Combien de fois y êtes-vous allé vous-mêmes ?

« Plus de vingt fois. »

Photo: Bikes for Africa

Y a-t-il eu un moment particulièrement gratifiant pour vous, où vous vous êtes dit que votre travail était réellement bénéfique?

« Merci d’avoir posé cette question. C’est un sentiment qui est profondément ancré dans mon cœur. J’ai un lien profond avec ce pays. J’aime la Gambie, et j’aime ce pays à travers ses habitants. J’aime aider les enfants et la population locale. Parce que nous donnons des vélos aux enfants, mais nous partageons aussi notre savoir-faire en matière de réparation avec la population locale.

Photo: Bikes for Africa

Lorsqu’un mécanicien vous dit ‘Merci beaucoup pour ces connaissances, vous m’avez donné un outil qui m’a permis de me marier, de faire vivre une femme et des enfants’, c’est indéniablement quelque chose de très spécial. Quand nous nous rendons dans des écoles et que nous discutons avec les enfants de la manière dont ils vivent, ce sont aussi des moments très importants, très émouvants. Ils n’ont pas de temps libre, dès qu’ils rentrent de l’école, ils s’occupent du bétail et aident leurs parents dans les champs. »

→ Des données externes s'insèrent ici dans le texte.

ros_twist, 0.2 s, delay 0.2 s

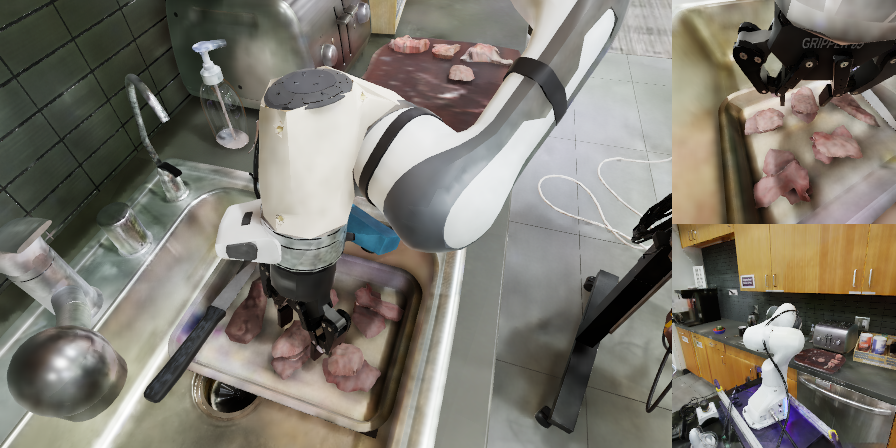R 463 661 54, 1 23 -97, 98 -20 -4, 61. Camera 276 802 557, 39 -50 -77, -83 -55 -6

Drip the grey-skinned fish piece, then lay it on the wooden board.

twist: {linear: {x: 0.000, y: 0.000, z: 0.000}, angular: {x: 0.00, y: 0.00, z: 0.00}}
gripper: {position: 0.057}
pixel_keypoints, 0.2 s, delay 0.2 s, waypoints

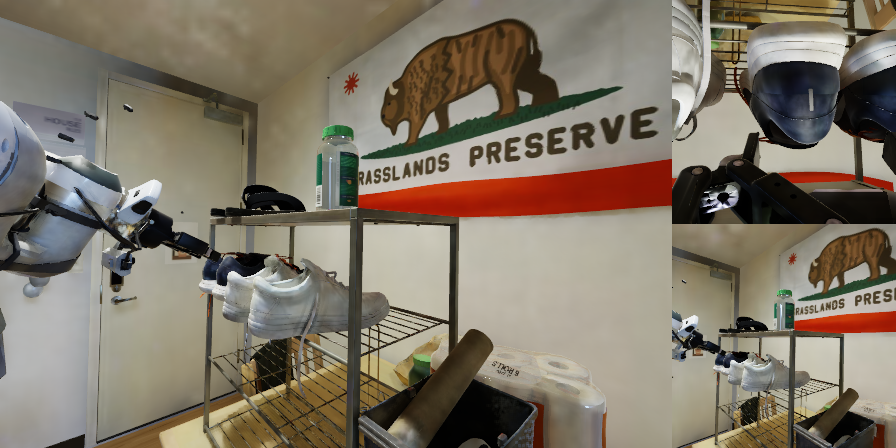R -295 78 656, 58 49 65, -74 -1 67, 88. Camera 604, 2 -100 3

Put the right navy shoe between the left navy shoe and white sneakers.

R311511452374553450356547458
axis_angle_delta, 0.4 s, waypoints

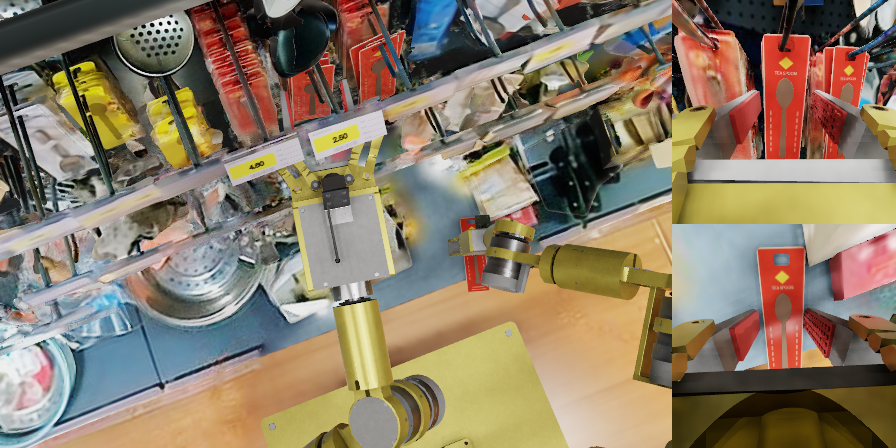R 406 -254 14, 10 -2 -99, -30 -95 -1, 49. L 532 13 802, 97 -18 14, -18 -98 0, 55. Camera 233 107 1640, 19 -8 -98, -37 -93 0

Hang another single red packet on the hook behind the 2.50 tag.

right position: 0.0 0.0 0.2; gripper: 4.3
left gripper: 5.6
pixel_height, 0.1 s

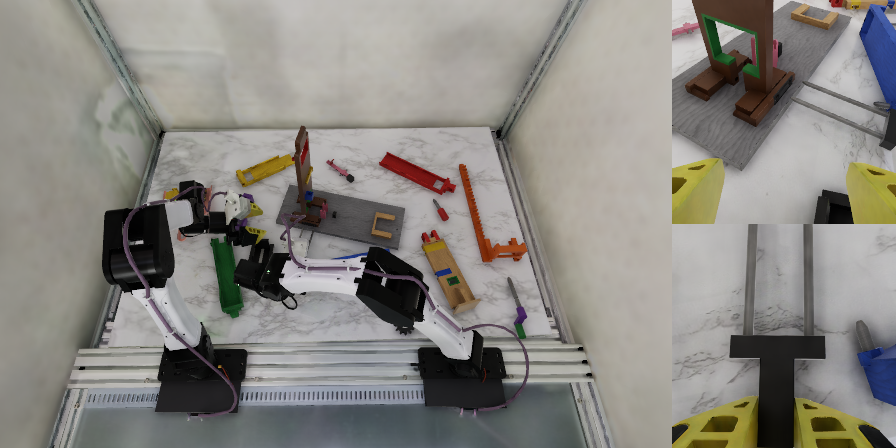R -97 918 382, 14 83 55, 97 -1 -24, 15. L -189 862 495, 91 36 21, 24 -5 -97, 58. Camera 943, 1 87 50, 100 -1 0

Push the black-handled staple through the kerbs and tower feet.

Vous souvenez-vous d’un enfant en particulier ?

« Je me souviens d’un garçon nommé Bilali. Il n’allait pas à l’école car elle était trop éloignée. Un directeur d’école du village de Karantaba est allé parler au père et lui a dit : ‘écoutez, Bilali est très intelligent. Laissez-le aller à l’école et vous verrez ce qui se passera. Je vais l’emmener vivre chez moi, il vivra près de l’école et vous verrez le résultat.’ Le père a accepté et Bilali est maintenant au lycée. Il est membre du parlement de son école et il a même été choisi comme seul représentant de son établissement pour assister à une réunion sur la côte avec des représentants d’autres écoles. Ce jeune est extraordinaire, et chaque rencontre avec lui est toujours spéciale pour moi. »

Photo: Bikes for Africa

Vous êtes clairement le cœur et l’âme de ce projet. Travaillez-vous également avec des bénévoles ?

Photo: Bikes for Africa

« Nous avons un noyau de cinq travailleurs qui gèrent le projet. Nous sommes cinq, donc, mais nous restons très ouverts aux autres et apprécions l’aide, pour le démontage des vélos par exemple, que nous envoyons en pièces détachées. Grâce à cela, les enfants de Gambie peuvent apprendre à assembler leur propre vélo, ce qui constitue une véritable valeur ajoutée pour ces derniers. Nous sommes donc ouverts aux volontaires, pour nous aider à charger les conteneurs par exemple. Nous serions heureux de partager notre histoire avec n’importe qui. »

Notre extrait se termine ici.